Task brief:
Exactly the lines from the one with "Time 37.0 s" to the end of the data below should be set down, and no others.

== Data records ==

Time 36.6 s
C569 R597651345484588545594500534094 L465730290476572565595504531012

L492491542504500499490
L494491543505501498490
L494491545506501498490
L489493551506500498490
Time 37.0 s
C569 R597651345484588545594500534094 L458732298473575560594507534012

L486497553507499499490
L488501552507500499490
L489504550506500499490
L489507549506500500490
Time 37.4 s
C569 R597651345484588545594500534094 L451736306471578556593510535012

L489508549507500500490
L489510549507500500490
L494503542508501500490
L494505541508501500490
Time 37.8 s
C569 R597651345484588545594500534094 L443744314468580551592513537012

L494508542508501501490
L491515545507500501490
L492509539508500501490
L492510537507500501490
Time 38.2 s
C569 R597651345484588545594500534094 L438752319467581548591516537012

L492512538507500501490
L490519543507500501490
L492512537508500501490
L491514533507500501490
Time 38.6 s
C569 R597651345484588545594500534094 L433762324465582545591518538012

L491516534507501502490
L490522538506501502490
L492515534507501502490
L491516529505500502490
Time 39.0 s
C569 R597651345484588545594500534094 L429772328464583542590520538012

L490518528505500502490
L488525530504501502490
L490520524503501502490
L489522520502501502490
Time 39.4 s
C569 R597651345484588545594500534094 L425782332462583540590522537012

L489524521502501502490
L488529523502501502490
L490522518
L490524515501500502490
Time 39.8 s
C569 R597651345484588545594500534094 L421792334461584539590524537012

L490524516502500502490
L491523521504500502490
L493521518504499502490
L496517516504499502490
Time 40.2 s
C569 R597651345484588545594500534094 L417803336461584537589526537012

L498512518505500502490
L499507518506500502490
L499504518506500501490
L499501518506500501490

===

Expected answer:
Time 37.0 s
C569 R597651345484588545594500534094 L458732298473575560594507534012

L486497553507499499490
L488501552507500499490
L489504550506500499490
L489507549506500500490
Time 37.4 s
C569 R597651345484588545594500534094 L451736306471578556593510535012

L489508549507500500490
L489510549507500500490
L494503542508501500490
L494505541508501500490
Time 37.8 s
C569 R597651345484588545594500534094 L443744314468580551592513537012

L494508542508501501490
L491515545507500501490
L492509539508500501490
L492510537507500501490
Time 38.2 s
C569 R597651345484588545594500534094 L438752319467581548591516537012

L492512538507500501490
L490519543507500501490
L492512537508500501490
L491514533507500501490
Time 38.6 s
C569 R597651345484588545594500534094 L433762324465582545591518538012

L491516534507501502490
L490522538506501502490
L492515534507501502490
L491516529505500502490
Time 39.0 s
C569 R597651345484588545594500534094 L429772328464583542590520538012

L490518528505500502490
L488525530504501502490
L490520524503501502490
L489522520502501502490
Time 39.4 s
C569 R597651345484588545594500534094 L425782332462583540590522537012

L489524521502501502490
L488529523502501502490
L490522518
L490524515501500502490
Time 39.8 s
C569 R597651345484588545594500534094 L421792334461584539590524537012

L490524516502500502490
L491523521504500502490
L493521518504499502490
L496517516504499502490
Time 40.2 s
C569 R597651345484588545594500534094 L417803336461584537589526537012

L498512518505500502490
L499507518506500502490
L499504518506500501490
L499501518506500501490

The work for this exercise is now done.